Additional analyses revealed that NNRTI risk decreased with age. Nearly 62% of children aged younger than 3 months had HIV drug resistance vs. 25.4% of children between 12 and 18 months of age. The researchers said this observation may be due to a reversion of NNRTI to wild type or the discontinuation of postnatal prophylaxis or breast-feeding.

“Despite possible reversion to wild type in circulating virus in plasma, proviral DNA containing mutations conferring resistance to NNRTI that were present in transmitted viruses are likely to be archived in latently infected cells and may be expressed in the future under NNRTI selective pressure, thus impacting long-term management,” they wrote.

Bertagnolio and colleagues concluded that their findings underscore the need to accelerate the approval and introduction of integrase inhibitors for younger populations. Although Isentress (raltegravir, Merck) is already approved for children aged at least 4 weeks, they noted that Tivicay (dolutegravir; DTG, ViiV Healthcare) is approved only for children aged older than 6 years.

“If approved for use in young children, DTG would have the added value of promoting harmonization with adult regimens, further simplifying the public heath approach to first-line ART,” the researchers wrote.
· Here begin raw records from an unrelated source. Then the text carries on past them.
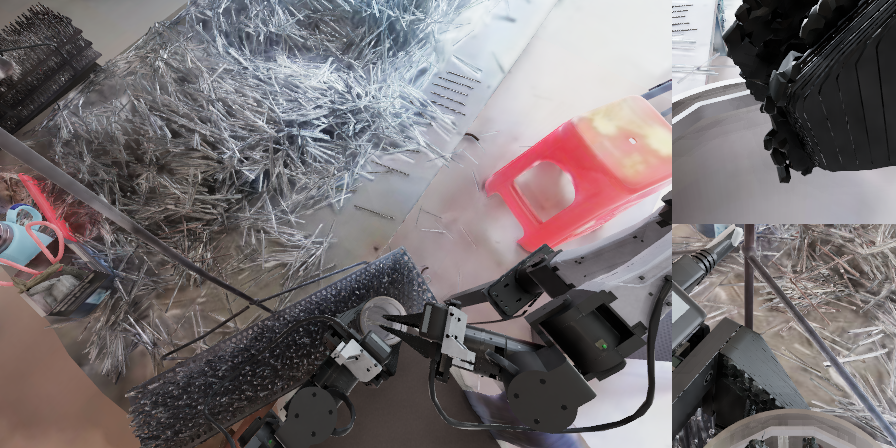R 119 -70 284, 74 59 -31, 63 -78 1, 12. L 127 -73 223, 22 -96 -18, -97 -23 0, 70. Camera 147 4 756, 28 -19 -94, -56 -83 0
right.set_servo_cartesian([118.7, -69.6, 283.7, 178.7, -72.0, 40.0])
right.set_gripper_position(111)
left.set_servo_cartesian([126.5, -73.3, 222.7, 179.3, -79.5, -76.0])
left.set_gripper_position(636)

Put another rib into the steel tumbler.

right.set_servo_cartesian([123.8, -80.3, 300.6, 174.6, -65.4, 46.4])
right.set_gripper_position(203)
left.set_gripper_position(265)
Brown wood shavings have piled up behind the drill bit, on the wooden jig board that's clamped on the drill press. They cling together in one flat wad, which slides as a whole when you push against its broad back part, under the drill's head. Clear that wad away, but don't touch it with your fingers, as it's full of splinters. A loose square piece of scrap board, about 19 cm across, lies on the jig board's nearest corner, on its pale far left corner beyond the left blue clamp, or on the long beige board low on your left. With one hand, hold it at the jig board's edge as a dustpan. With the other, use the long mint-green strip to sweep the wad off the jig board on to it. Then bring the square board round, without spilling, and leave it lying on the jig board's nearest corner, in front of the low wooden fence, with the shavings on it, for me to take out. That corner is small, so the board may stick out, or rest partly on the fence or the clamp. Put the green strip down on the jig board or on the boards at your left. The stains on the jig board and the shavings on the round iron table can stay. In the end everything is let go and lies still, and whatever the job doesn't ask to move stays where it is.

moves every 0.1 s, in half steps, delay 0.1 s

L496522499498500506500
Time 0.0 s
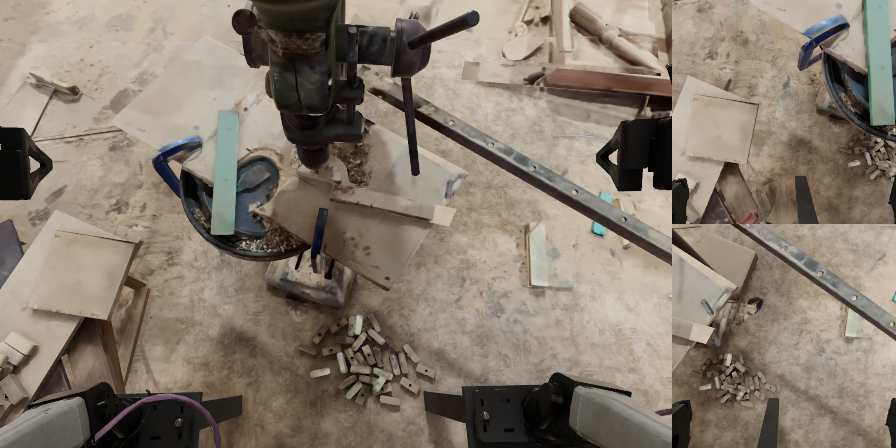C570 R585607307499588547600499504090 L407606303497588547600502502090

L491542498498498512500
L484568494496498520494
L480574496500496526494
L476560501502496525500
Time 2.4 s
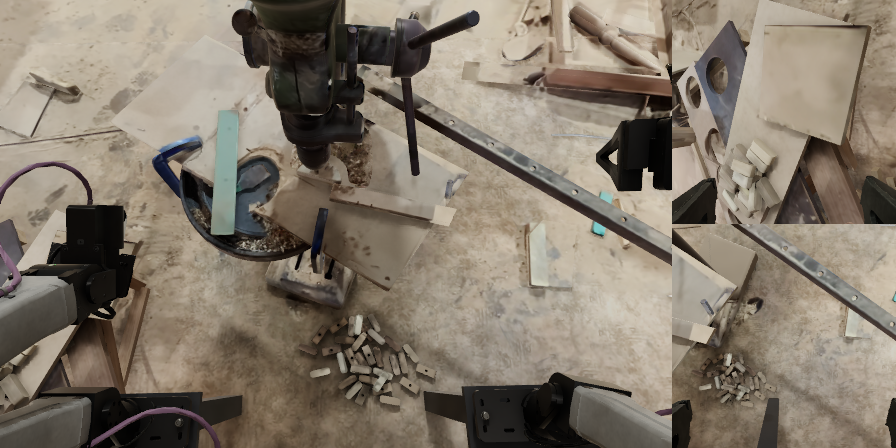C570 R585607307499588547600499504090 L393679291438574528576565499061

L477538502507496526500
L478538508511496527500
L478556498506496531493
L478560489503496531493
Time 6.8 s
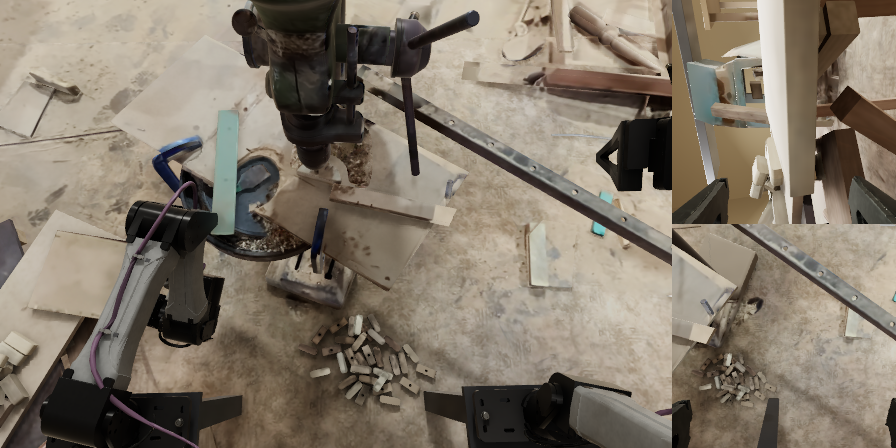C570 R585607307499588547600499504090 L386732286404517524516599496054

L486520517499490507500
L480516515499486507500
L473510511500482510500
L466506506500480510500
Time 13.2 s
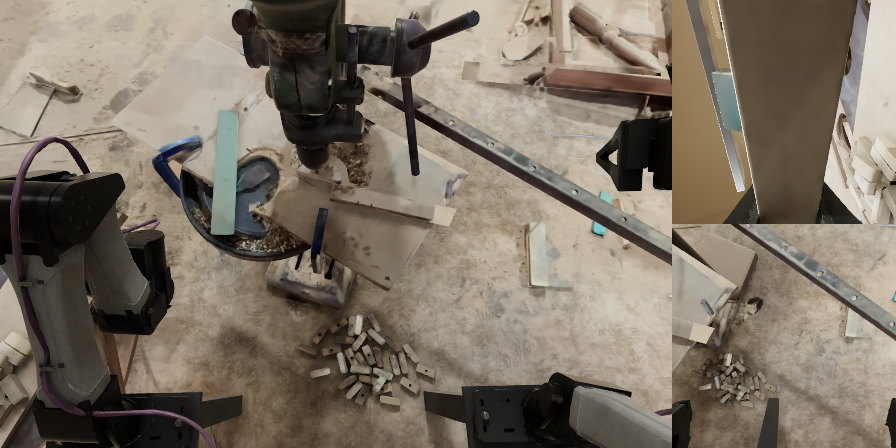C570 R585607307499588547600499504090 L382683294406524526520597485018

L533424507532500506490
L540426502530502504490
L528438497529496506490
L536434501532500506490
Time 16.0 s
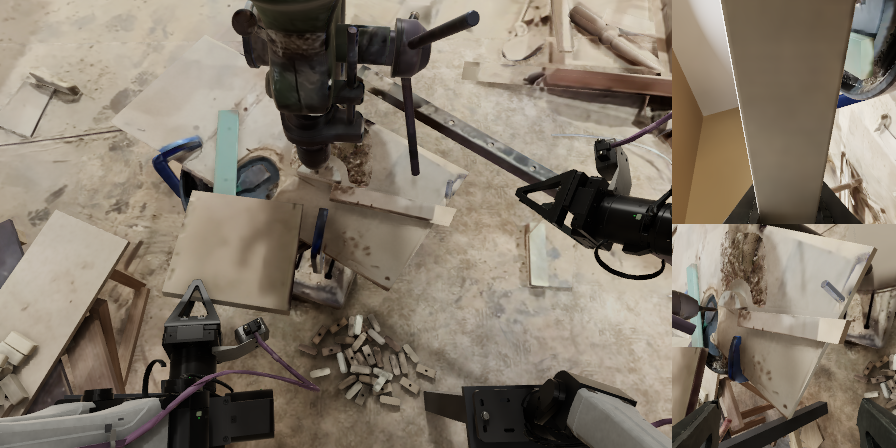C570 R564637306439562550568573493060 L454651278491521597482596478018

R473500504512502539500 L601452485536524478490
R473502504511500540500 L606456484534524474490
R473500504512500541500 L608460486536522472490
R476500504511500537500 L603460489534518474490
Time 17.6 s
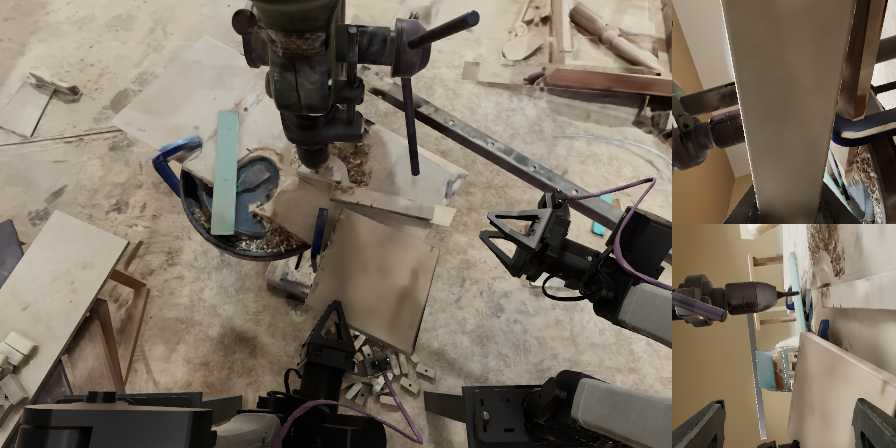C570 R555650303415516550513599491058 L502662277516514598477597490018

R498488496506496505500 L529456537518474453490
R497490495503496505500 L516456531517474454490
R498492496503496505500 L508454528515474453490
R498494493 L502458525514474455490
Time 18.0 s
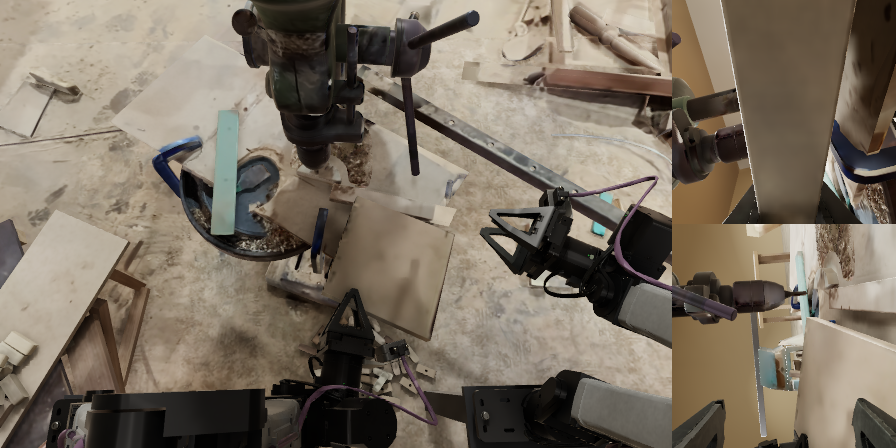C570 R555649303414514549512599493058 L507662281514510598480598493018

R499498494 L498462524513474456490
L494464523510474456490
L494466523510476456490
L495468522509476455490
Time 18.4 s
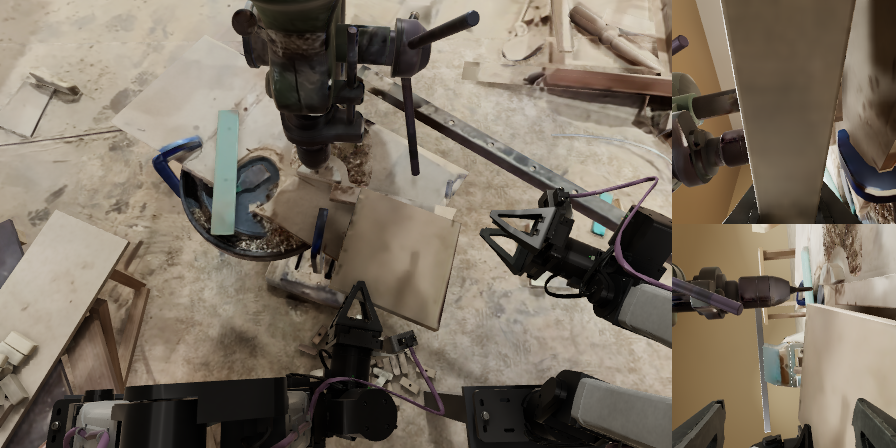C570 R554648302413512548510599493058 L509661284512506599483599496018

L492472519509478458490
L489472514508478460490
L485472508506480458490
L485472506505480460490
During a teleconference last month, Bertagnolio and other health officials raised concerns about the recent rise in HIV drug resistance. According to a report co-authored by WHO, the CDC and the Global Fund to Fight AIDS, Tuberculosis and Malaria, six of 11 countries that have submitted surveys on pretreatment HIV drug resistance to WHO reported resistance rates of more than 10% to NNRTIs between 2014 and 2016. Bertagnolio said during the teleconference that NNRTI resistance levels of this magnitude in sub-Saharan Africa would lead to 135,000 deaths and 105,000 new infections over the next 5 years. In addition, it would cost an estimated $650 million for more expensive second-line therapies.

“WHO is taking the threat of HIV drug resistance very seriously because drug resistance impacts not only effective therapy at the individual level ... but also has impact at the population level,” she said. – by Stephanie Viguers and Gerard Gallagher

Disclosure: The researchers report no relevant financial disclosures.